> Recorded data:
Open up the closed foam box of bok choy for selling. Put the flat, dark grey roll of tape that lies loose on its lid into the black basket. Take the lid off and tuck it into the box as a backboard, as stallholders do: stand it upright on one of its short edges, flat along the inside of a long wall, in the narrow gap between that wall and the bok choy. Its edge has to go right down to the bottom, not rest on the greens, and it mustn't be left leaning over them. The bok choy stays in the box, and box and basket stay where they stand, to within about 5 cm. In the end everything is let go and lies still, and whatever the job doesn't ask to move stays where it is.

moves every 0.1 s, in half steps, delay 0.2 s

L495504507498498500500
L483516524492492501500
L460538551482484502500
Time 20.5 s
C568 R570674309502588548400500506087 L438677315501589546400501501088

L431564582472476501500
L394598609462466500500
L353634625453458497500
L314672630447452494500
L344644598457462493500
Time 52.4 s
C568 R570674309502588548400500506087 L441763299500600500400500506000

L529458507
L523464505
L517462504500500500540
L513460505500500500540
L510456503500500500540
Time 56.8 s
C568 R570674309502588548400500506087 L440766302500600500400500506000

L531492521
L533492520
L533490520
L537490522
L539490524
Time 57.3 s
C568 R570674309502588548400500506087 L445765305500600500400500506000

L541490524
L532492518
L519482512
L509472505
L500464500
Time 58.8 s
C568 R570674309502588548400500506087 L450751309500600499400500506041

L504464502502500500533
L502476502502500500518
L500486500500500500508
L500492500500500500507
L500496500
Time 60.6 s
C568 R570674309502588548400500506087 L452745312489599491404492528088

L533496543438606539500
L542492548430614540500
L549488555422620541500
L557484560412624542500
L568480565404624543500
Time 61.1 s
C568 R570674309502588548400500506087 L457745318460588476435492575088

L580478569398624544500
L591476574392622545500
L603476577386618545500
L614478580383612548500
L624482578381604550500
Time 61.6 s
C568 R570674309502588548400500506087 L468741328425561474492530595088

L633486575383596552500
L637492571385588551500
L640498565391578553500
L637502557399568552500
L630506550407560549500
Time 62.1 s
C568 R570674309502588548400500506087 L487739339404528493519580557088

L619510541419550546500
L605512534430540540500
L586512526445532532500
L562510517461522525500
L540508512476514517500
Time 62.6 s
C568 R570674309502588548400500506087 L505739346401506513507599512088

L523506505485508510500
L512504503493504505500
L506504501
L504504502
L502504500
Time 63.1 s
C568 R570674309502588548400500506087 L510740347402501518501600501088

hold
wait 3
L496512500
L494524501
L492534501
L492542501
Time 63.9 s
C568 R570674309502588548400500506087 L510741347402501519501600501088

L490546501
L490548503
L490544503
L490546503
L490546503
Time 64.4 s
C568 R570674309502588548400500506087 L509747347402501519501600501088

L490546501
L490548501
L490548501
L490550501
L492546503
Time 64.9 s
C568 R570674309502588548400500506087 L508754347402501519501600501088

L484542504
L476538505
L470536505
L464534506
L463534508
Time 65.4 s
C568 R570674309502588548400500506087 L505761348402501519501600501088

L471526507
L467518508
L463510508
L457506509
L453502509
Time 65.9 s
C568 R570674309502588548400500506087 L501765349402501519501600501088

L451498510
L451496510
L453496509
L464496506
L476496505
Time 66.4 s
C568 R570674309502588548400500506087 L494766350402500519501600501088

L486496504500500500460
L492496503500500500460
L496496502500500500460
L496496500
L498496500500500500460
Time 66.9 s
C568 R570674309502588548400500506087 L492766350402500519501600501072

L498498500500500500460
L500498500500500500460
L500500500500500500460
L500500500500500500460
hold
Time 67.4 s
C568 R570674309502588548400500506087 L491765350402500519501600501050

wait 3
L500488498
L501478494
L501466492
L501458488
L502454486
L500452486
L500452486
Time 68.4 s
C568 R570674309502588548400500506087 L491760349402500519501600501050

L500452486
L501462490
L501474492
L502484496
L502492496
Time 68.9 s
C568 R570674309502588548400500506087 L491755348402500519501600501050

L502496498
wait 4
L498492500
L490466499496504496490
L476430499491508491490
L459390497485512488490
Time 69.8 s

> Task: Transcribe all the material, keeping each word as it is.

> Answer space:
Open up the closed foam box of bok choy for selling. Put the flat, dark grey roll of tape that lies loose on its lid into the black basket. Take the lid off and tuck it into the box as a backboard, as stallholders do: stand it upright on one of its short edges, flat along the inside of a long wall, in the narrow gap between that wall and the bok choy. Its edge has to go right down to the bottom, not rest on the greens, and it mustn't be left leaning over them. The bok choy stays in the box, and box and basket stay where they stand, to within about 5 cm. In the end everything is let go and lies still, and whatever the job doesn't ask to move stays where it is.

moves every 0.1 s, in half steps, delay 0.2 s

L495504507498498500500
L483516524492492501500
L460538551482484502500
Time 20.5 s
C568 R570674309502588548400500506087 L438677315501589546400501501088

L431564582472476501500
L394598609462466500500
L353634625453458497500
L314672630447452494500
L344644598457462493500
Time 52.4 s
C568 R570674309502588548400500506087 L441763299500600500400500506000

L529458507
L523464505
L517462504500500500540
L513460505500500500540
L510456503500500500540
Time 56.8 s
C568 R570674309502588548400500506087 L440766302500600500400500506000

L531492521
L533492520
L533490520
L537490522
L539490524
Time 57.3 s
C568 R570674309502588548400500506087 L445765305500600500400500506000

L541490524
L532492518
L519482512
L509472505
L500464500
Time 58.8 s
C568 R570674309502588548400500506087 L450751309500600499400500506041

L504464502502500500533
L502476502502500500518
L500486500500500500508
L500492500500500500507
L500496500
Time 60.6 s
C568 R570674309502588548400500506087 L452745312489599491404492528088

L533496543438606539500
L542492548430614540500
L549488555422620541500
L557484560412624542500
L568480565404624543500
Time 61.1 s
C568 R570674309502588548400500506087 L457745318460588476435492575088

L580478569398624544500
L591476574392622545500
L603476577386618545500
L614478580383612548500
L624482578381604550500
Time 61.6 s
C568 R570674309502588548400500506087 L468741328425561474492530595088

L633486575383596552500
L637492571385588551500
L640498565391578553500
L637502557399568552500
L630506550407560549500
Time 62.1 s
C568 R570674309502588548400500506087 L487739339404528493519580557088

L619510541419550546500
L605512534430540540500
L586512526445532532500
L562510517461522525500
L540508512476514517500
Time 62.6 s
C568 R570674309502588548400500506087 L505739346401506513507599512088

L523506505485508510500
L512504503493504505500
L506504501
L504504502
L502504500
Time 63.1 s
C568 R570674309502588548400500506087 L510740347402501518501600501088

hold
wait 3
L496512500
L494524501
L492534501
L492542501
Time 63.9 s
C568 R570674309502588548400500506087 L510741347402501519501600501088

L490546501
L490548503
L490544503
L490546503
L490546503
Time 64.4 s
C568 R570674309502588548400500506087 L509747347402501519501600501088

L490546501
L490548501
L490548501
L490550501
L492546503
Time 64.9 s
C568 R570674309502588548400500506087 L508754347402501519501600501088

L484542504
L476538505
L470536505
L464534506
L463534508
Time 65.4 s
C568 R570674309502588548400500506087 L505761348402501519501600501088

L471526507
L467518508
L463510508
L457506509
L453502509
Time 65.9 s
C568 R570674309502588548400500506087 L501765349402501519501600501088

L451498510
L451496510
L453496509
L464496506
L476496505
Time 66.4 s
C568 R570674309502588548400500506087 L494766350402500519501600501088

L486496504500500500460
L492496503500500500460
L496496502500500500460
L496496500
L498496500500500500460
Time 66.9 s
C568 R570674309502588548400500506087 L492766350402500519501600501072

L498498500500500500460
L500498500500500500460
L500500500500500500460
L500500500500500500460
hold
Time 67.4 s
C568 R570674309502588548400500506087 L491765350402500519501600501050

wait 3
L500488498
L501478494
L501466492
L501458488
L502454486
L500452486
L500452486
Time 68.4 s
C568 R570674309502588548400500506087 L491760349402500519501600501050

L500452486
L501462490
L501474492
L502484496
L502492496
Time 68.9 s
C568 R570674309502588548400500506087 L491755348402500519501600501050

L502496498
wait 4
L498492500
L490466499496504496490
L476430499491508491490
L459390497485512488490
Time 69.8 s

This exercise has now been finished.